It should seem fundamental to attorneys and subrogation professionals that when a subrogation lawsuit is brought, the insured cannot be named as a defendant in the action. However, there are instances where the uninitiated defendant seeks to name the carrier’s insured as a third-party defendant to force the insured to become a party to the action. Allowing this would undermine the concept of subrogation, and create a scenario where a subrogating carrier would be involuntarily seeking recovery from its own insured. This situation was recently dealt with, and rejected, by the United States District Court for the District of New Jersey in Apollo Underwriting Ltd. v. Pats & Sons General Contract, LLC which reaffirmed that such conduct by a defendant is impermissible.
The Court in Apollo was faced with a property subrogation action arising from a fire at the insured residence. Suit was filed by the owner’s insurance carrier against a contractor who was hired to refinish the floors. It was alleged the defendant contractor caused the fire by improper disposal of materials, which presumably led to spontaneous combustion. The defendant then attempted to file a third-party complaint against the owner of the property for its own alleged negligence contributing to the fire. Because the owner was an LLC, the defendant contractor sought to name the company along with its individual members—perhaps slyly trying to circumvent its inability to name the plaintiff’s insured directly.
Fortunately, the District Court saw through this and refused to allow leave to file the third party claims.
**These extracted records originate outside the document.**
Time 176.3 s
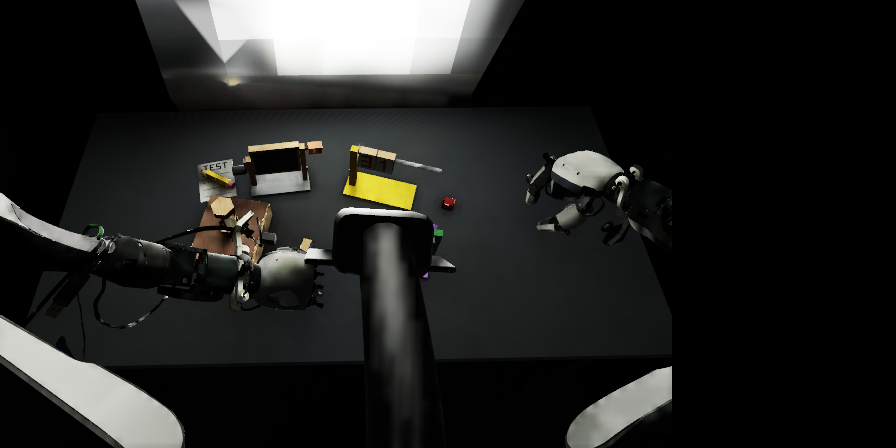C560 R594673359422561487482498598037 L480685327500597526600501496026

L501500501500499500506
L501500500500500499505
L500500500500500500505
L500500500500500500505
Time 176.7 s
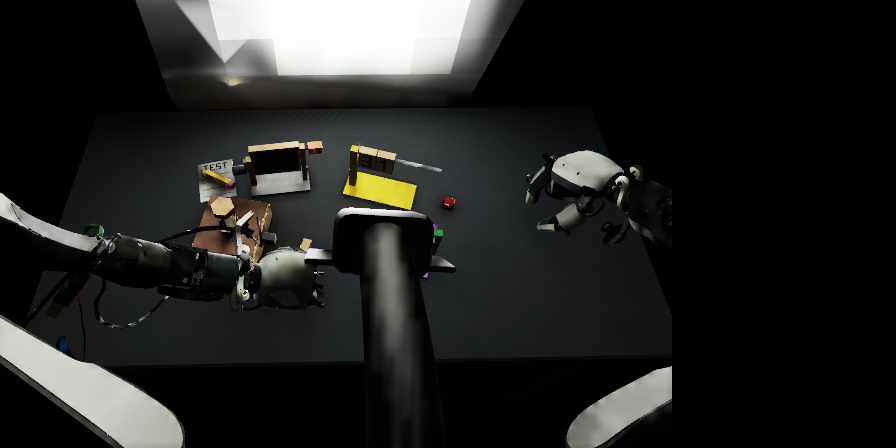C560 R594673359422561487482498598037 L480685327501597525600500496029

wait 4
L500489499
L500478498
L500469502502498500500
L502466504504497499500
The Court recognized that allowing an insured to be named as a defendant was futile and served no purpose since any defense the contractor had against the owners could be asserted against the carrier. Likewise, the Court acknowledged the carrier could not seek recovery against its own insured and there could be no joint liability between the defendant contractor and the insured.
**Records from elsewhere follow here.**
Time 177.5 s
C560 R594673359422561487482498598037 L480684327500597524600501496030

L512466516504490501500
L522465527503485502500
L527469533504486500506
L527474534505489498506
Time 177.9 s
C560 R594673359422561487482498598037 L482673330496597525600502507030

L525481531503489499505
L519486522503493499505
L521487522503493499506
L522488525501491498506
In an effort to sidestep these principles of subrogation law, the defendant contractor argued the carrier “repudiated” it’s connection to the insured because subrogation counsel (1) did not represent the owner at deposition; and (2) did not facilitate discovery demands to the owner. The Court rejected this as well, stating “The Court finds no merit in Defendant’s arguments. Defendant has provided no case law, court rule, or statute establishing an insurance company-litigant’s attorney has an obligation to represent the insurer’s subrogor, let alone a responsibility to accept discovery requests on the non-party insured’s behalf.” In other words, the Court properly held that a subrogating carrier has no obligation to undertake discovery responsibilities for an insured who is not party to the litigation, and failure to do so does not alter the prohibition against adding an insured as a third-party defendant.
The contractor’s attempts to name the individual members of the insured LLC was similarly rejected. There was no showing that the corporate veil should have been pierced or that the LLC had any claims that could arise against its individual members. Because there was no reason to ignore basic principles of business law, the third-party claims against the members was similarly disallowed.
Apollo reaffirms what should be well recognized by subrogation professionals: an insured cannot be named as a third-party defendant. To the extent the insured caused or contributed to the underlying damage, a defendant is free to make those arguments directly against the carrier who has “stepped into the shoes” of its insured.